Le député de Gironde Loïc Prud'homme quitte La France insoumise information fournie par AFP 01/04/2026 à 18:49
Le député de Gironde Loïc Prud'homme a annoncé qu'il quittait La France insoumise en raison de "divergences d'appréciation de la stratégie déployée depuis 2022" par la formation de la gauche radicale, dont il restera un membre apparenté à l'Assemblée, a-t-il expliqué mercredi à l'AFP.
"Aujourd'hui, je quitte le mouvement, non sans amertume, mais sans regret", écrit le député, qui faisait partie des 17 premiers élus LFI arrivés à l'Assemblée en 2017, dans un message adressé la semaine dernière à ses camarades militants de la Gironde et révélé par l'Opinion.
"Je n'ai jamais fait mystère de mes divergences d'appréciation de la stratégie déployée depuis 2022 ni de mon avis sur les saillies répétées de Jean-Luc Mélenchon, dont les plus récentes", explique-t-il. Jean-Luc Mélenchon est notamment critiqué pour avoir ironisé sur la prononciation de patronymes juifs.

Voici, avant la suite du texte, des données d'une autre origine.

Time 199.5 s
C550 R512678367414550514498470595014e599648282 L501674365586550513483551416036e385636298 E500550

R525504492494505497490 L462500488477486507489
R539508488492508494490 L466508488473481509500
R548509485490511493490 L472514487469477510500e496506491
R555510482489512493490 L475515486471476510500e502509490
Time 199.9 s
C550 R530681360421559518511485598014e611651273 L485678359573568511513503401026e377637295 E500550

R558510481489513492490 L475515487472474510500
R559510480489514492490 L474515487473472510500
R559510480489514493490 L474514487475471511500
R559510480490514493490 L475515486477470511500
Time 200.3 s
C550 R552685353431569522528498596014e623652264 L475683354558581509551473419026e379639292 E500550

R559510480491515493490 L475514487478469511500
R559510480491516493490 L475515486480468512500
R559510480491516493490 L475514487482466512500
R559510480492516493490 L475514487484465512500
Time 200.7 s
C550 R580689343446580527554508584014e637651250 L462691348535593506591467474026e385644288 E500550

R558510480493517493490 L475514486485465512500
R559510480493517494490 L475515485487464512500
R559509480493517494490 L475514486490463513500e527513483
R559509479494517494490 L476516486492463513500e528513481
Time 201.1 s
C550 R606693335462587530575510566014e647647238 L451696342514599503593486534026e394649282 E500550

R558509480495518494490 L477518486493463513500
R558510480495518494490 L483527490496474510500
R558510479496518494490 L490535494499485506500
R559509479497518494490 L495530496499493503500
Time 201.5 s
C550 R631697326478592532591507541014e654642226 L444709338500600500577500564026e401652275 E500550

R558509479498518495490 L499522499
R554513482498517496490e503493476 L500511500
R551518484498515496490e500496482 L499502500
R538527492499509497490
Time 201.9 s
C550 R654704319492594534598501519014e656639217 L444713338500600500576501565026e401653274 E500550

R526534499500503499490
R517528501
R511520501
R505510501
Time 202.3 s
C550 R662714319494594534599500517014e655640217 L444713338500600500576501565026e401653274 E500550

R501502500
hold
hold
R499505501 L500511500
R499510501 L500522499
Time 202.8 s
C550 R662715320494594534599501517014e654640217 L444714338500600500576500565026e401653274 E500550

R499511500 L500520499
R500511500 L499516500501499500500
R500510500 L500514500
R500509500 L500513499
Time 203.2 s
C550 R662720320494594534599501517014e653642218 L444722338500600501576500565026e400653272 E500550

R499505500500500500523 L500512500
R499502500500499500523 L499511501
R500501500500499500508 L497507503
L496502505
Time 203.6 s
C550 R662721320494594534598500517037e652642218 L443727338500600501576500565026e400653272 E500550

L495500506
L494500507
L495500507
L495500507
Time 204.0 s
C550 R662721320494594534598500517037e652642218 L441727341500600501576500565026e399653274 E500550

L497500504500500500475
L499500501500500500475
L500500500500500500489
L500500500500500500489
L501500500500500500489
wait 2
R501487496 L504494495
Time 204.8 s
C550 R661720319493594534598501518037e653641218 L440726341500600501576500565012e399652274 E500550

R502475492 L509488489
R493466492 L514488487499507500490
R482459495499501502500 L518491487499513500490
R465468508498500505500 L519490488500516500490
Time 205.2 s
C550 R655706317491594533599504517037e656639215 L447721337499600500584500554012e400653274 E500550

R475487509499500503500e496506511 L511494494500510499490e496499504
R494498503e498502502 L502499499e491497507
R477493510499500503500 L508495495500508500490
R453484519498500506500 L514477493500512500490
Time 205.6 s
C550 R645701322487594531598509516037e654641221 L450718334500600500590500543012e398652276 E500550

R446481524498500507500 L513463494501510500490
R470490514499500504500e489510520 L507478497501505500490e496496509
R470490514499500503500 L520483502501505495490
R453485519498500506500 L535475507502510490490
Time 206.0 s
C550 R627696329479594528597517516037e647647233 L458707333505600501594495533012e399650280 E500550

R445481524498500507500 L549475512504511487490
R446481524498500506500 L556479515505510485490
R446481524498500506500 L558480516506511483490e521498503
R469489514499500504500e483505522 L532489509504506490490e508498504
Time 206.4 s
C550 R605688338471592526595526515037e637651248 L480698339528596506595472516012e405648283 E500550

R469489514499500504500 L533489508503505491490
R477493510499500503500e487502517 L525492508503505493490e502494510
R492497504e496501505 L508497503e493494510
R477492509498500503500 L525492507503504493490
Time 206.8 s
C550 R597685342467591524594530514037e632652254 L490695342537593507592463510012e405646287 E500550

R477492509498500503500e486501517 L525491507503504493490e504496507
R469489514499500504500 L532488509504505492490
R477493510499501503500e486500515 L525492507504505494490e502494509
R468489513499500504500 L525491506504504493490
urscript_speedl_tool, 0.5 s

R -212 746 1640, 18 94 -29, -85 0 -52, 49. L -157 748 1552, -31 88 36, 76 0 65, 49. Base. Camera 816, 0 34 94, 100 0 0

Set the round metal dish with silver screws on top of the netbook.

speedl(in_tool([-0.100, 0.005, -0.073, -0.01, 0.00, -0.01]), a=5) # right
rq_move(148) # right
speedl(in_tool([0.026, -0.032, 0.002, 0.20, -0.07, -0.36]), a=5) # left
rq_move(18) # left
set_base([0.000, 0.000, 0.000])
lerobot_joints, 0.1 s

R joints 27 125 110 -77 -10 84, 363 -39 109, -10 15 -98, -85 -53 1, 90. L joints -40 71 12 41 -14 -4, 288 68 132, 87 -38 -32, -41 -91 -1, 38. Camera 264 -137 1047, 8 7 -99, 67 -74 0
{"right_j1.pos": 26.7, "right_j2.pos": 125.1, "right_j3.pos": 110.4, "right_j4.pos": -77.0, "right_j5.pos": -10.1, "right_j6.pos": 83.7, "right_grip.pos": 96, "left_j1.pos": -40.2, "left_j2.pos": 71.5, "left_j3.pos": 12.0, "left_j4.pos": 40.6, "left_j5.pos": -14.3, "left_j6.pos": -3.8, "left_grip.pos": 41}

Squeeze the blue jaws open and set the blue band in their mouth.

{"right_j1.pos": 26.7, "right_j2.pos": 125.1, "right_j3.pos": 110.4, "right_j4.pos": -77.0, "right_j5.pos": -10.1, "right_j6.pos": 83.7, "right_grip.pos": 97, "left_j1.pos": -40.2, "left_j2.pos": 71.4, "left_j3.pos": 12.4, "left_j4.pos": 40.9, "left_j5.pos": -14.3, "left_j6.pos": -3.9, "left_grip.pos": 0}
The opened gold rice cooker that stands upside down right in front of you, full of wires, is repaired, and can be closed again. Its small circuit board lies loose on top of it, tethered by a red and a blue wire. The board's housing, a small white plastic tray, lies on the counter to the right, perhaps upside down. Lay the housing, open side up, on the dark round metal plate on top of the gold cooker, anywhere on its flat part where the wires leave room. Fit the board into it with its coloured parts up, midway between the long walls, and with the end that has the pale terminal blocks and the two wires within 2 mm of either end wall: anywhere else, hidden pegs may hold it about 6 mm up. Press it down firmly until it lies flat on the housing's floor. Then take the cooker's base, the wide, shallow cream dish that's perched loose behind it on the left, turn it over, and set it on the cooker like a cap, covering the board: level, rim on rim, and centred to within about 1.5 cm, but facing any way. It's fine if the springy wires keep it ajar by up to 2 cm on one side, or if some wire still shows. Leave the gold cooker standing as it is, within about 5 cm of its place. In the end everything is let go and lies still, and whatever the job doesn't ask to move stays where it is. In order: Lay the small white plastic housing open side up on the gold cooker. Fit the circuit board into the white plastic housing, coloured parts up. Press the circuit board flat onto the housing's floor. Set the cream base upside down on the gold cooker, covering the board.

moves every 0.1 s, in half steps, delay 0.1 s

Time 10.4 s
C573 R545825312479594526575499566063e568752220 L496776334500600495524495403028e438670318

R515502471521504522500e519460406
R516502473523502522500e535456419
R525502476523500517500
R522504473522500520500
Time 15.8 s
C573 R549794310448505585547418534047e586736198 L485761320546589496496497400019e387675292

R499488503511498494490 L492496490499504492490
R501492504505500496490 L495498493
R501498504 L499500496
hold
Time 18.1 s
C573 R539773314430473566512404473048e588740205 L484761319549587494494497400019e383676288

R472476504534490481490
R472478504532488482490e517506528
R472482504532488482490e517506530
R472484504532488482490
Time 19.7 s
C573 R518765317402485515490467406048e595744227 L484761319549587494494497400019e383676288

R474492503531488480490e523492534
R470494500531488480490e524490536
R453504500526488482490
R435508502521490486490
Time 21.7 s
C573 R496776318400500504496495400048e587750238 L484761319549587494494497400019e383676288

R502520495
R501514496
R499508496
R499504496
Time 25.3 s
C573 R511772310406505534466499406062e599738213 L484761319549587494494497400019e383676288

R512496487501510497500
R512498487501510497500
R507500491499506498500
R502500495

"Hormis le fait qu'il me semble que c'est préjudiciable pour porter nos idées au niveau où elles devraient être aujourd'hui, je constate que cela sape le travail militant de terrain", ajoute l'élu, qui était candidat aux municipales à Bègles (Gironde), où il est arrivé en troisième position.
M. Prud'homme, réputé proche de l'ex-insoumis François Ruffin, dit avoir "essayé de porter cette alerte en interne, évidemment sans succès". Mais il ajoute ne pas être "dupe des attaques violentes et répétées contre LFI de tous les chiens de garde de l'ultra-libéralisme en vogue".
Il continuera de siéger au sein du groupe insoumis, où il "reste apparenté", a-t-il précisé à l'AFP.
Loïc Prud'homme avait travaillé, pour les municipales à Bègles, "à un programme commun avec le maire sortant écolo" afin de conserver la ville dans le giron de la gauche, a relevé Raquel Garrido sur X, dénonçant les divisions qui ont permis à la droite de s'emparer de la commune.
Elle a, dans un premier temps, mis en cause la ligne stratégique de "division" de LFI et du PS girondin qui avait empêché toute alliance au premier tour, avant de préciser dans un second message que l'absence de fusion était essentiellement lié au "sectarisme du PS local".